Al batir sus alas, esta ave utiliza el lenguaje corporal para enviar mensajes a su pareja

Ya sea arqueando una ceja, sacudiendo la cabeza o levantando un dedo, los humanos comunicamos ideas complejas a través de gestos todos los días. Esta habilidad es rara en el reino animal, habiéndose observado sólo en primates (SN: 10/08/10). Ahora los científicos podrían añadir un amigo emplumado al club.

Los investigadores han observado que los herrerillos japoneses hacen lo que ellos llaman un gesto de “después de ti”: un pájaro agita sus alas, indicarle a su pareja que entre primero al nido. El hallazgo, publicado el 25 de marzo Biología actual“demuestra que los herrerillos japoneses no sólo utilizan el aleteo como gesto simbólico, sino también en un contexto social complejo que involucra a un emisor, un receptor y un objetivo específico, muy parecido a cómo se comunican los humanos”, dice el biólogo Toshitaka Suzuki de la Universidad de Tokio.

Suzuki ha estado escuchando las llamadas de las tetas japonesas (Paro menor) durante más de 17 años. Durante su extenso tiempo en el campo, notó que los herrerillos japoneses que llevaban comida al nido a veces se posaban en una rama y batían sus alas. En ese momento, sus compañeros entrarían al nido con el aleteador muy cerca. “Esto me llevó a investigar si este comportamiento cumple con los criterios de los gestos”, dice Suzuki.

Suzuki y Norimasa Sugita, investigadora del Museo Nacional de Naturaleza y Ciencia de Tokio, observaron que ocho parejas apareadas realizaron 321 viajes a sus nidos. Rápidamente surgió un patrón: las hembras agitaban sus alas con mucha más frecuencia que los machos: seis hembras las agitaban mientras que sólo un macho lo hacía. Las hembras casi siempre entraban primero al nido, a menos que agitaran sus alas. Luego los machos fueron primero.
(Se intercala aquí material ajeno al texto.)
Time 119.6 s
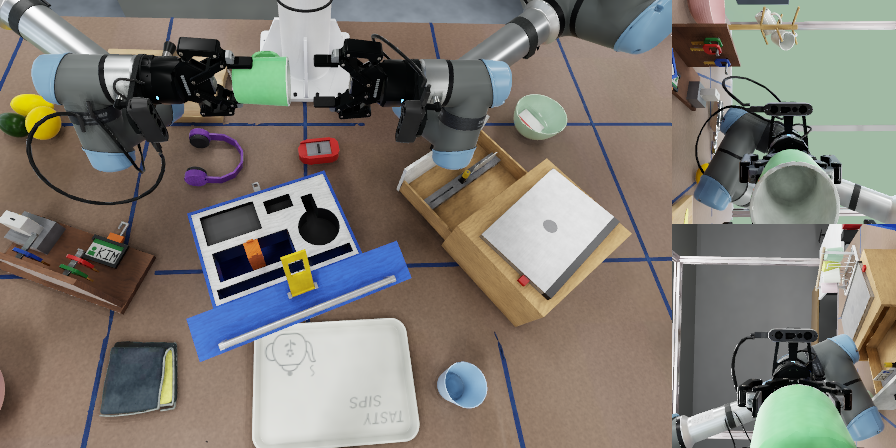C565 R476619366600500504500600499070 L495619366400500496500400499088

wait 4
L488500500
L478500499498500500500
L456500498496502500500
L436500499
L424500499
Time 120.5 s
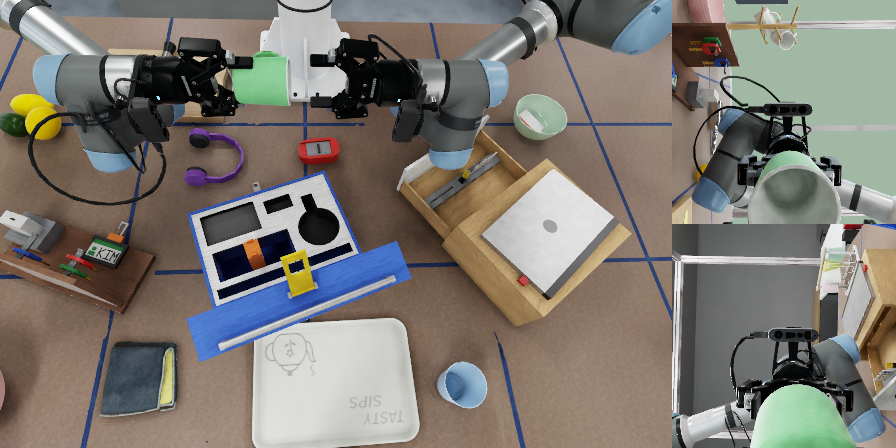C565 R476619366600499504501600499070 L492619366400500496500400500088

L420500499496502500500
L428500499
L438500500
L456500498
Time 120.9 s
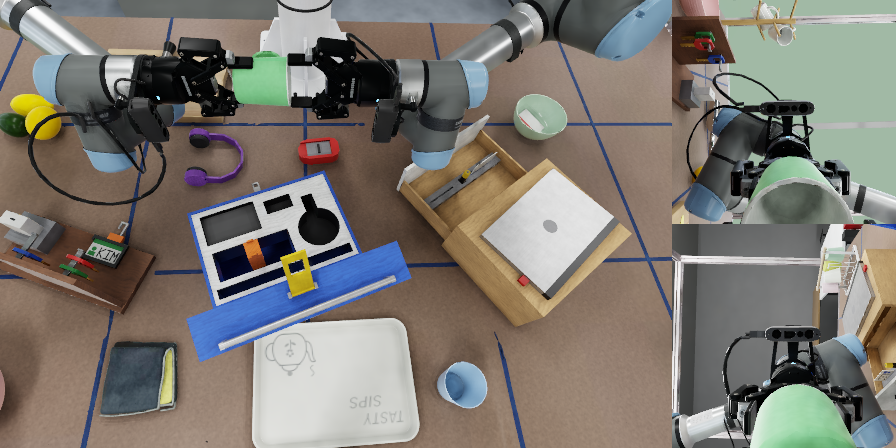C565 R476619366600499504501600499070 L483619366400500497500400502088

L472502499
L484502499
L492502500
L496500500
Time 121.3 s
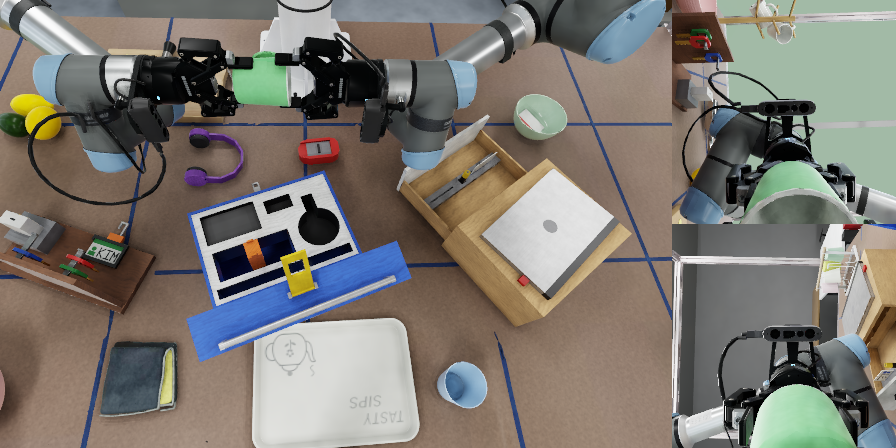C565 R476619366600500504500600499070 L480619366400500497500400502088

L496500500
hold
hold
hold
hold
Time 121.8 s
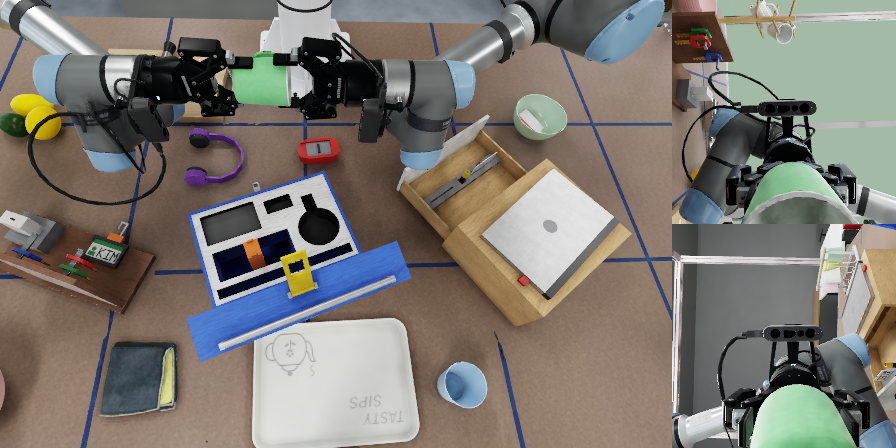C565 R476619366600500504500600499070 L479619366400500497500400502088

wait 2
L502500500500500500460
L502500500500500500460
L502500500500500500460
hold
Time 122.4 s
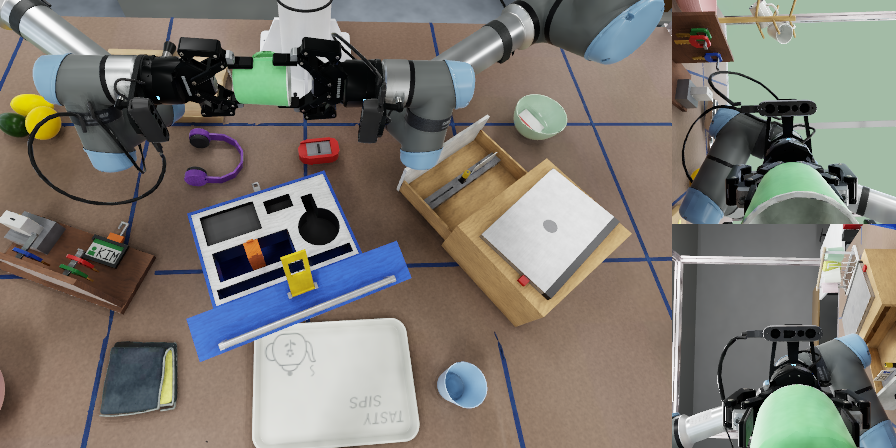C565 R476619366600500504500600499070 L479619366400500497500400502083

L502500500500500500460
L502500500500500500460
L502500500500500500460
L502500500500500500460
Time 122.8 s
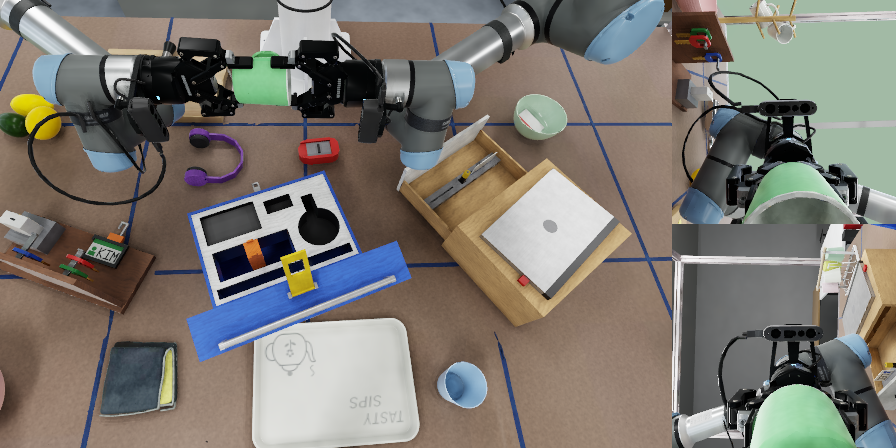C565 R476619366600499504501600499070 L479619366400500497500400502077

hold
Una teta japonesa hembra se posa en una rama y agita sus alas. Poco después, su pareja entra al nido seguida por la hembra. Observaciones similares de ocho parejas de apareamiento sugieren que el aleteo ocurre sólo cuando las aves están en compañía de sus parejas. Debido a que el aleteo se dirige a la pareja y no al nido, los científicos sospechan que estas aves utilizan gestos para comunicar un mensaje complejo.

Los pájaros tampoco “nunca baten sus alas cuando visitan el nido solos”, dice Suzuki. El aleteo ocurre sólo cuando las aves están en compañía de sus parejas, y parecen dirigir su aleteo hacia su pareja en lugar de hacia la entrada del nido. Esta observación sugiere que los herrerillos japoneses no señalan, un gesto simple que se ha visto en aves, como urracas y cuervosantes, y están destinados únicamente a dirigir la atención, sino que más bien están comunicando un mensaje complejo.

“Podría pensar en esto como un gesto imperativo: un movimiento que comunica a otro individuo que necesita hacer algo”, dice la primatóloga Kirsty Graham de la Universidad de St. Andrews en Escocia.

“Es realmente emocionante descubrir gestos significativos en otra especie”, añade. “Espero que probablemente encontremos que los gestos están más extendidos de lo que se pensaba anteriormente”.

Hacer gestos junto al nido en lugar de llamar puede ayudar a las aves a evitar atraer a los depredadores, dice Suzuki. Lo siguiente que quiere saber es cómo encaja el aleteo en el repertorio de comunicación más amplio de las tetas. “En los seres humanos, los gestos se utilizan en combinación con el lenguaje hablado”, afirma. “Estamos interesados ​​en comprender los mensajes creados por la combinación de comunicación gestual y vocal en los animales”.